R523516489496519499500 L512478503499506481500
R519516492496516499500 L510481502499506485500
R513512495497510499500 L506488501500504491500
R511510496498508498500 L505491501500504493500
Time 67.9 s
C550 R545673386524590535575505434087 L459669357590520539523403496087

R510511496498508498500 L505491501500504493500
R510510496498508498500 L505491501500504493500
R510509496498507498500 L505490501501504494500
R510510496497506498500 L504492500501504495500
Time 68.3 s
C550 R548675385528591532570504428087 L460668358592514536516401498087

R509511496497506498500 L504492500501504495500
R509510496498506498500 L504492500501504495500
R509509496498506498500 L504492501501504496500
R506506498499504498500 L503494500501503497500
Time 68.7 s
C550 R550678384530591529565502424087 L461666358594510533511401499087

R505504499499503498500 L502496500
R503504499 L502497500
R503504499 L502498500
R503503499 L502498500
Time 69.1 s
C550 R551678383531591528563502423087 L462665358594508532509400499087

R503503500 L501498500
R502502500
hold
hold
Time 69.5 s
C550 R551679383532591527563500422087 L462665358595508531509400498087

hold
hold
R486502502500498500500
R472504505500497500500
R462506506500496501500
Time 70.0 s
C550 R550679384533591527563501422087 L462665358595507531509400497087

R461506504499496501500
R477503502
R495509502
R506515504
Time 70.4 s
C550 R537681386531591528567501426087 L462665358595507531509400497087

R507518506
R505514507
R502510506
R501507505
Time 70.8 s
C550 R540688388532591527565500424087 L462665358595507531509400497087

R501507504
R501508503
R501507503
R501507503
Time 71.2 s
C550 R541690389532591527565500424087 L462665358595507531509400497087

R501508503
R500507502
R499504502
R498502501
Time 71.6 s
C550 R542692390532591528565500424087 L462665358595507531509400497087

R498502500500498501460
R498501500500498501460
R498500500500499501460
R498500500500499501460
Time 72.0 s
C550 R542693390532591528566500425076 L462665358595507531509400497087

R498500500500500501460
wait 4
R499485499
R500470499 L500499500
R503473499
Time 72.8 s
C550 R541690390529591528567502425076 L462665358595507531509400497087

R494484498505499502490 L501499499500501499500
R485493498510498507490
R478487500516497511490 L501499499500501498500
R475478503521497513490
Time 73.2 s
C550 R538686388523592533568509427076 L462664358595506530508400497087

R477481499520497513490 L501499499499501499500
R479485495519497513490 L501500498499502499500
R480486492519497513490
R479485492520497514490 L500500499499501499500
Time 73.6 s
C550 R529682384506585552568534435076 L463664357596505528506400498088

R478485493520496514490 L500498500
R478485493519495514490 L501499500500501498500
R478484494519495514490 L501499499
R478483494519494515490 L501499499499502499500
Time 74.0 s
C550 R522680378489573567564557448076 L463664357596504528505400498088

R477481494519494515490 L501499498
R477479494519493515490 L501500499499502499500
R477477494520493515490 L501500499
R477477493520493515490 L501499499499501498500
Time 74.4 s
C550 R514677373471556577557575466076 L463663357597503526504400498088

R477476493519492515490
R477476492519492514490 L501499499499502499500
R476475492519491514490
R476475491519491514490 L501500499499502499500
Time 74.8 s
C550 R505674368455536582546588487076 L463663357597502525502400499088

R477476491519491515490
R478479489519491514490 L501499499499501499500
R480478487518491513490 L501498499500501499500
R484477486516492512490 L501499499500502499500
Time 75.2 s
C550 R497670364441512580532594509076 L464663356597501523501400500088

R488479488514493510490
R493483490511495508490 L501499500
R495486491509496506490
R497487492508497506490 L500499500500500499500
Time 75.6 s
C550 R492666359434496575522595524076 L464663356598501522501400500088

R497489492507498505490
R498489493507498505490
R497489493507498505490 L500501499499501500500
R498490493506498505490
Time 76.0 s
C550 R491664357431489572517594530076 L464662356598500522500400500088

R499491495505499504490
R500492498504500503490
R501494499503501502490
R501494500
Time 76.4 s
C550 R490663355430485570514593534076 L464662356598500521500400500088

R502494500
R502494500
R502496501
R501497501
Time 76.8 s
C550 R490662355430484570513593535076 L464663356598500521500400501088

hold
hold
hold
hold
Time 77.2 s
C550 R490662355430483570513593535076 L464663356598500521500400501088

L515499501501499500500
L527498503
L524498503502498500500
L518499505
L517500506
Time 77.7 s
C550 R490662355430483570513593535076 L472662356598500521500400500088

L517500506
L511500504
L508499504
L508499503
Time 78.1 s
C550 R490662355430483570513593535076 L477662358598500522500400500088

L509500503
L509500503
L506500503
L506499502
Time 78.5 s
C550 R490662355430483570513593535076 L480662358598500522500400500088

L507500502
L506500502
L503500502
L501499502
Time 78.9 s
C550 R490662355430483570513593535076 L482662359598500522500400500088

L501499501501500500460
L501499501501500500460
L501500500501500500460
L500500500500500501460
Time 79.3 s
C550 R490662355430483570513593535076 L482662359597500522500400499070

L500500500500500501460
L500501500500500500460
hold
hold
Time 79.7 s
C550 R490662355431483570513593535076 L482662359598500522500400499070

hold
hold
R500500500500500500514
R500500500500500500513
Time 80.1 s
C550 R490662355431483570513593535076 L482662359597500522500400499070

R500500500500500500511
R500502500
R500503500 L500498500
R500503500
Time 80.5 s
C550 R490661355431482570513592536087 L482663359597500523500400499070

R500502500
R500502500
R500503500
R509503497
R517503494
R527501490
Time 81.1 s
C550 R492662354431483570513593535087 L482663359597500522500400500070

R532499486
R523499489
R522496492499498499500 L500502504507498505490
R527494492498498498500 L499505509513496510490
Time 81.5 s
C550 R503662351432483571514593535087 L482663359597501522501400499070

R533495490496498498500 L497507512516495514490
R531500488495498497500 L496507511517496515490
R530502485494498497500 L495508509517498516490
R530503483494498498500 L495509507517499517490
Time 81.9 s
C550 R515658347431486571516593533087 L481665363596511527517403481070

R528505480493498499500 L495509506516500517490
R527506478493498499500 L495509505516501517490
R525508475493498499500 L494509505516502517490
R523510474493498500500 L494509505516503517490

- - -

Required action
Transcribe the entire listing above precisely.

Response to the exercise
R523516489496519499500 L512478503499506481500
R519516492496516499500 L510481502499506485500
R513512495497510499500 L506488501500504491500
R511510496498508498500 L505491501500504493500
Time 67.9 s
C550 R545673386524590535575505434087 L459669357590520539523403496087

R510511496498508498500 L505491501500504493500
R510510496498508498500 L505491501500504493500
R510509496498507498500 L505490501501504494500
R510510496497506498500 L504492500501504495500
Time 68.3 s
C550 R548675385528591532570504428087 L460668358592514536516401498087

R509511496497506498500 L504492500501504495500
R509510496498506498500 L504492500501504495500
R509509496498506498500 L504492501501504496500
R506506498499504498500 L503494500501503497500
Time 68.7 s
C550 R550678384530591529565502424087 L461666358594510533511401499087

R505504499499503498500 L502496500
R503504499 L502497500
R503504499 L502498500
R503503499 L502498500
Time 69.1 s
C550 R551678383531591528563502423087 L462665358594508532509400499087

R503503500 L501498500
R502502500
hold
hold
Time 69.5 s
C550 R551679383532591527563500422087 L462665358595508531509400498087

hold
hold
R486502502500498500500
R472504505500497500500
R462506506500496501500
Time 70.0 s
C550 R550679384533591527563501422087 L462665358595507531509400497087

R461506504499496501500
R477503502
R495509502
R506515504
Time 70.4 s
C550 R537681386531591528567501426087 L462665358595507531509400497087

R507518506
R505514507
R502510506
R501507505
Time 70.8 s
C550 R540688388532591527565500424087 L462665358595507531509400497087

R501507504
R501508503
R501507503
R501507503
Time 71.2 s
C550 R541690389532591527565500424087 L462665358595507531509400497087

R501508503
R500507502
R499504502
R498502501
Time 71.6 s
C550 R542692390532591528565500424087 L462665358595507531509400497087

R498502500500498501460
R498501500500498501460
R498500500500499501460
R498500500500499501460
Time 72.0 s
C550 R542693390532591528566500425076 L462665358595507531509400497087

R498500500500500501460
wait 4
R499485499
R500470499 L500499500
R503473499
Time 72.8 s
C550 R541690390529591528567502425076 L462665358595507531509400497087

R494484498505499502490 L501499499500501499500
R485493498510498507490
R478487500516497511490 L501499499500501498500
R475478503521497513490
Time 73.2 s
C550 R538686388523592533568509427076 L462664358595506530508400497087

R477481499520497513490 L501499499499501499500
R479485495519497513490 L501500498499502499500
R480486492519497513490
R479485492520497514490 L500500499499501499500
Time 73.6 s
C550 R529682384506585552568534435076 L463664357596505528506400498088

R478485493520496514490 L500498500
R478485493519495514490 L501499500500501498500
R478484494519495514490 L501499499
R478483494519494515490 L501499499499502499500
Time 74.0 s
C550 R522680378489573567564557448076 L463664357596504528505400498088

R477481494519494515490 L501499498
R477479494519493515490 L501500499499502499500
R477477494520493515490 L501500499
R477477493520493515490 L501499499499501498500
Time 74.4 s
C550 R514677373471556577557575466076 L463663357597503526504400498088

R477476493519492515490
R477476492519492514490 L501499499499502499500
R476475492519491514490
R476475491519491514490 L501500499499502499500
Time 74.8 s
C550 R505674368455536582546588487076 L463663357597502525502400499088

R477476491519491515490
R478479489519491514490 L501499499499501499500
R480478487518491513490 L501498499500501499500
R484477486516492512490 L501499499500502499500
Time 75.2 s
C550 R497670364441512580532594509076 L464663356597501523501400500088

R488479488514493510490
R493483490511495508490 L501499500
R495486491509496506490
R497487492508497506490 L500499500500500499500
Time 75.6 s
C550 R492666359434496575522595524076 L464663356598501522501400500088

R497489492507498505490
R498489493507498505490
R497489493507498505490 L500501499499501500500
R498490493506498505490
Time 76.0 s
C550 R491664357431489572517594530076 L464662356598500522500400500088

R499491495505499504490
R500492498504500503490
R501494499503501502490
R501494500
Time 76.4 s
C550 R490663355430485570514593534076 L464662356598500521500400500088

R502494500
R502494500
R502496501
R501497501
Time 76.8 s
C550 R490662355430484570513593535076 L464663356598500521500400501088

hold
hold
hold
hold
Time 77.2 s
C550 R490662355430483570513593535076 L464663356598500521500400501088

L515499501501499500500
L527498503
L524498503502498500500
L518499505
L517500506
Time 77.7 s
C550 R490662355430483570513593535076 L472662356598500521500400500088

L517500506
L511500504
L508499504
L508499503
Time 78.1 s
C550 R490662355430483570513593535076 L477662358598500522500400500088

L509500503
L509500503
L506500503
L506499502
Time 78.5 s
C550 R490662355430483570513593535076 L480662358598500522500400500088

L507500502
L506500502
L503500502
L501499502
Time 78.9 s
C550 R490662355430483570513593535076 L482662359598500522500400500088

L501499501501500500460
L501499501501500500460
L501500500501500500460
L500500500500500501460
Time 79.3 s
C550 R490662355430483570513593535076 L482662359597500522500400499070

L500500500500500501460
L500501500500500500460
hold
hold
Time 79.7 s
C550 R490662355431483570513593535076 L482662359598500522500400499070

hold
hold
R500500500500500500514
R500500500500500500513
Time 80.1 s
C550 R490662355431483570513593535076 L482662359597500522500400499070

R500500500500500500511
R500502500
R500503500 L500498500
R500503500
Time 80.5 s
C550 R490661355431482570513592536087 L482663359597500523500400499070

R500502500
R500502500
R500503500
R509503497
R517503494
R527501490
Time 81.1 s
C550 R492662354431483570513593535087 L482663359597500522500400500070

R532499486
R523499489
R522496492499498499500 L500502504507498505490
R527494492498498498500 L499505509513496510490
Time 81.5 s
C550 R503662351432483571514593535087 L482663359597501522501400499070

R533495490496498498500 L497507512516495514490
R531500488495498497500 L496507511517496515490
R530502485494498497500 L495508509517498516490
R530503483494498498500 L495509507517499517490
Time 81.9 s
C550 R515658347431486571516593533087 L481665363596511527517403481070

R528505480493498499500 L495509506516500517490
R527506478493498499500 L495509505516501517490
R525508475493498499500 L494509505516502517490
R523510474493498500500 L494509505516503517490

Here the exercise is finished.